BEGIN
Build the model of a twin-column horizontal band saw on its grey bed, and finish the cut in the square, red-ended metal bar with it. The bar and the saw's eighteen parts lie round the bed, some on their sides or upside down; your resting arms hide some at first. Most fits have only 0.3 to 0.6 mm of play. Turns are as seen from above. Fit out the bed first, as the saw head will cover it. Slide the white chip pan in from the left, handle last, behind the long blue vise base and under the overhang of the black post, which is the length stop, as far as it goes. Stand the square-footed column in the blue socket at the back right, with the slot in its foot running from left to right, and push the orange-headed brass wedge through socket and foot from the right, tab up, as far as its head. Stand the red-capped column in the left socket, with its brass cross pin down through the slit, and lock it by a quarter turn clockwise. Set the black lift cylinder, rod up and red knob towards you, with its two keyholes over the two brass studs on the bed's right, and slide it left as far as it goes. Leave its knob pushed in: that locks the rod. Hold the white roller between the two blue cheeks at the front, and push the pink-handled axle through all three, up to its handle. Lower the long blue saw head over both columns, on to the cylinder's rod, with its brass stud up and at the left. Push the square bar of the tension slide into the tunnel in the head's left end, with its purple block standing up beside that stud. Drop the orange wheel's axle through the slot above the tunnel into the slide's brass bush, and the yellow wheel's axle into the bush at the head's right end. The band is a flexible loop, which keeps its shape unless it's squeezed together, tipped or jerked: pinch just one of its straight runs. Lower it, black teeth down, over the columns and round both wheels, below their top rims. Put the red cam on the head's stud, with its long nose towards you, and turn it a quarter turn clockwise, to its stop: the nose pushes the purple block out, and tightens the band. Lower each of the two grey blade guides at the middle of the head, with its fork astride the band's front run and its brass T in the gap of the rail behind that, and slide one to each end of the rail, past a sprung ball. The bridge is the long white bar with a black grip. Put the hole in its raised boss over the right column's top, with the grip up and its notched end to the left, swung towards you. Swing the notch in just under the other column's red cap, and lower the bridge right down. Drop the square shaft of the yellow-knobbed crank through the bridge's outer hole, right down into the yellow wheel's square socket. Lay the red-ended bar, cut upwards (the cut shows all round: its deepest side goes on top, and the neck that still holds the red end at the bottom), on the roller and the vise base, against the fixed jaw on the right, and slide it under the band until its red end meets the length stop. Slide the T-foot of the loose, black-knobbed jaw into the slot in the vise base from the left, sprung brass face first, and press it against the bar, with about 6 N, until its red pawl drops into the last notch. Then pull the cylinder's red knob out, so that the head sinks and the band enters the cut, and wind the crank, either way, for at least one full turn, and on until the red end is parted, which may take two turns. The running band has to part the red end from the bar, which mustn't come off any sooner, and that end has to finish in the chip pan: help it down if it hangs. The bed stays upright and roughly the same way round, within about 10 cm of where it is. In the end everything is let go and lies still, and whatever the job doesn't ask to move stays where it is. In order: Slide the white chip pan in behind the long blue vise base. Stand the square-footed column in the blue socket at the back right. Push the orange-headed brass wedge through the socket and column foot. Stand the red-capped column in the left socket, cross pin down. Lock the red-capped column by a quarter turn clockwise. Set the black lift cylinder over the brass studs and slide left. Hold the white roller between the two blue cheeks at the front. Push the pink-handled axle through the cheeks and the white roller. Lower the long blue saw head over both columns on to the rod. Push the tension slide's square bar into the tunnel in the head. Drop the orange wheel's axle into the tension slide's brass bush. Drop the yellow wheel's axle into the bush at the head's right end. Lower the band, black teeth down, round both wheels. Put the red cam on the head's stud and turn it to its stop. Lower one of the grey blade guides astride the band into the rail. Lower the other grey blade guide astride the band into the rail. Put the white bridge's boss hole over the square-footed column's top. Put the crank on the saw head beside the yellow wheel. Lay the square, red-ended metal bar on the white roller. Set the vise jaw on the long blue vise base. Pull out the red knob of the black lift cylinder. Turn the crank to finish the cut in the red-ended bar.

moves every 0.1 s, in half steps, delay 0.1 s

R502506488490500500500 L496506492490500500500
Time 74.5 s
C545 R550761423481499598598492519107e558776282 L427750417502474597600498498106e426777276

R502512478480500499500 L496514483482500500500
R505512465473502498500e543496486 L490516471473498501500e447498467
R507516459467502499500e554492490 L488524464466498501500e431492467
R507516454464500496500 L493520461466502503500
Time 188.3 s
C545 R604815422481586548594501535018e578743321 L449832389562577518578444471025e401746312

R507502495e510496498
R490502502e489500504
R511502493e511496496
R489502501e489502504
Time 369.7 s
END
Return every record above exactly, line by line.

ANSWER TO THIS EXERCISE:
Build the model of a twin-column horizontal band saw on its grey bed, and finish the cut in the square, red-ended metal bar with it. The bar and the saw's eighteen parts lie round the bed, some on their sides or upside down; your resting arms hide some at first. Most fits have only 0.3 to 0.6 mm of play. Turns are as seen from above. Fit out the bed first, as the saw head will cover it. Slide the white chip pan in from the left, handle last, behind the long blue vise base and under the overhang of the black post, which is the length stop, as far as it goes. Stand the square-footed column in the blue socket at the back right, with the slot in its foot running from left to right, and push the orange-headed brass wedge through socket and foot from the right, tab up, as far as its head. Stand the red-capped column in the left socket, with its brass cross pin down through the slit, and lock it by a quarter turn clockwise. Set the black lift cylinder, rod up and red knob towards you, with its two keyholes over the two brass studs on the bed's right, and slide it left as far as it goes. Leave its knob pushed in: that locks the rod. Hold the white roller between the two blue cheeks at the front, and push the pink-handled axle through all three, up to its handle. Lower the long blue saw head over both columns, on to the cylinder's rod, with its brass stud up and at the left. Push the square bar of the tension slide into the tunnel in the head's left end, with its purple block standing up beside that stud. Drop the orange wheel's axle through the slot above the tunnel into the slide's brass bush, and the yellow wheel's axle into the bush at the head's right end. The band is a flexible loop, which keeps its shape unless it's squeezed together, tipped or jerked: pinch just one of its straight runs. Lower it, black teeth down, over the columns and round both wheels, below their top rims. Put the red cam on the head's stud, with its long nose towards you, and turn it a quarter turn clockwise, to its stop: the nose pushes the purple block out, and tightens the band. Lower each of the two grey blade guides at the middle of the head, with its fork astride the band's front run and its brass T in the gap of the rail behind that, and slide one to each end of the rail, past a sprung ball. The bridge is the long white bar with a black grip. Put the hole in its raised boss over the right column's top, with the grip up and its notched end to the left, swung towards you. Swing the notch in just under the other column's red cap, and lower the bridge right down. Drop the square shaft of the yellow-knobbed crank through the bridge's outer hole, right down into the yellow wheel's square socket. Lay the red-ended bar, cut upwards (the cut shows all round: its deepest side goes on top, and the neck that still holds the red end at the bottom), on the roller and the vise base, against the fixed jaw on the right, and slide it under the band until its red end meets the length stop. Slide the T-foot of the loose, black-knobbed jaw into the slot in the vise base from the left, sprung brass face first, and press it against the bar, with about 6 N, until its red pawl drops into the last notch. Then pull the cylinder's red knob out, so that the head sinks and the band enters the cut, and wind the crank, either way, for at least one full turn, and on until the red end is parted, which may take two turns. The running band has to part the red end from the bar, which mustn't come off any sooner, and that end has to finish in the chip pan: help it down if it hangs. The bed stays upright and roughly the same way round, within about 10 cm of where it is. In the end everything is let go and lies still, and whatever the job doesn't ask to move stays where it is. In order: Slide the white chip pan in behind the long blue vise base. Stand the square-footed column in the blue socket at the back right. Push the orange-headed brass wedge through the socket and column foot. Stand the red-capped column in the left socket, cross pin down. Lock the red-capped column by a quarter turn clockwise. Set the black lift cylinder over the brass studs and slide left. Hold the white roller between the two blue cheeks at the front. Push the pink-handled axle through the cheeks and the white roller. Lower the long blue saw head over both columns on to the rod. Push the tension slide's square bar into the tunnel in the head. Drop the orange wheel's axle into the tension slide's brass bush. Drop the yellow wheel's axle into the bush at the head's right end. Lower the band, black teeth down, round both wheels. Put the red cam on the head's stud and turn it to its stop. Lower one of the grey blade guides astride the band into the rail. Lower the other grey blade guide astride the band into the rail. Put the white bridge's boss hole over the square-footed column's top. Put the crank on the saw head beside the yellow wheel. Lay the square, red-ended metal bar on the white roller. Set the vise jaw on the long blue vise base. Pull out the red knob of the black lift cylinder. Turn the crank to finish the cut in the red-ended bar.

moves every 0.1 s, in half steps, delay 0.1 s

R502506488490500500500 L496506492490500500500
Time 74.5 s
C545 R550761423481499598598492519107e558776282 L427750417502474597600498498106e426777276

R502512478480500499500 L496514483482500500500
R505512465473502498500e543496486 L490516471473498501500e447498467
R507516459467502499500e554492490 L488524464466498501500e431492467
R507516454464500496500 L493520461466502503500
Time 188.3 s
C545 R604815422481586548594501535018e578743321 L449832389562577518578444471025e401746312

R507502495e510496498
R490502502e489500504
R511502493e511496496
R489502501e489502504
Time 369.7 s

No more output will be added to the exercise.